More than two months after the official filed his complaint, pretty much all that’s known publicly about him is that he is a CIA analyst who at one point was detailed to the White House and is now back working at the CIA.

But the name of a government official fitting that description — Eric Ciaramella — has been raised privately in impeachment depositions, according to officials with direct knowledge of the proceedings, as well as in at least one open hearing held by a House committee not involved in the impeachment inquiry. Fearing their anonymous witness could be exposed, Democrats this week blocked Republicans from asking more questions about him and intend to redact his name from all deposition transcripts.

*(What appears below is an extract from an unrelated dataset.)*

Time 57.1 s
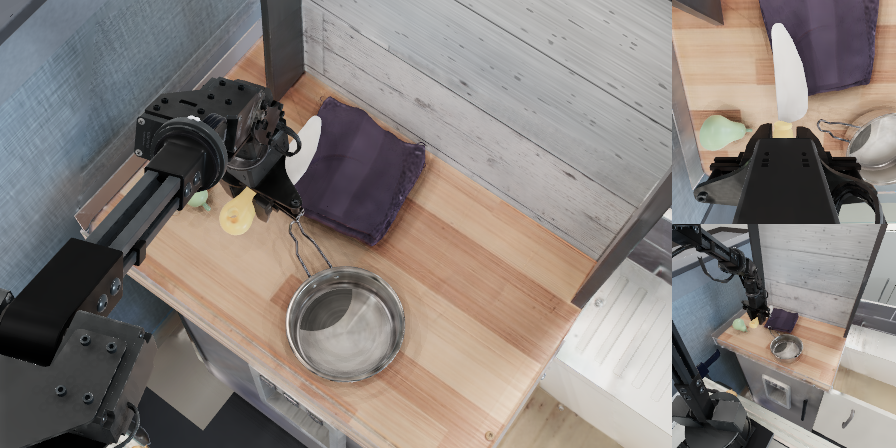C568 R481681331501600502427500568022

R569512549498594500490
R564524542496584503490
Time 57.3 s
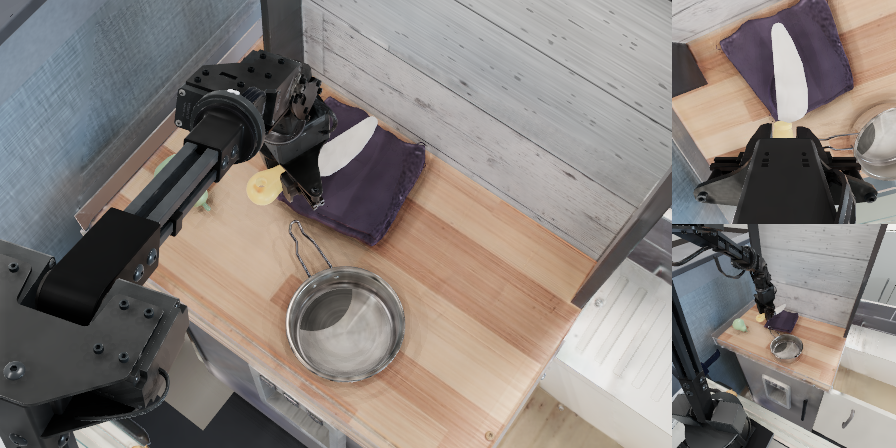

RealClearInvestigations is disclosing the name because of the public’s interest in learning details of an effort to remove a sitting president from office. Further, the official's status as a “whistleblower” is complicated by his being a hearsay reporter of accusations against the president, one who has “some indicia of an arguable political bias … in favor of a rival political candidate" -- as the Intelligence Community Inspector General phrased it circumspectly in originally fielding his complaint.

Federal documents reveal that the 33-year-old Ciaramella, a registered Democrat held over from the Obama White House, previously worked with former Vice President Joe Biden and former CIA Director John Brennan, a vocal critic of Trump who helped initiate the Russia “collusion” investigation of the Trump campaign during the 2016 election.



Joe Biden: Invited Ciaramella to state
Luncheon with Italian premier. Also invited:
Brennan, Comey, Clapper. 
AP Photo/Matt Rourke



Further, Ciaramella (pronounced char-a-MEL-ah) left his National Security Council posting in the White House’s West Wing in mid-2017 amid concerns about negative leaks to the media. He has since returned to CIA headquarters in Langley, Virginia.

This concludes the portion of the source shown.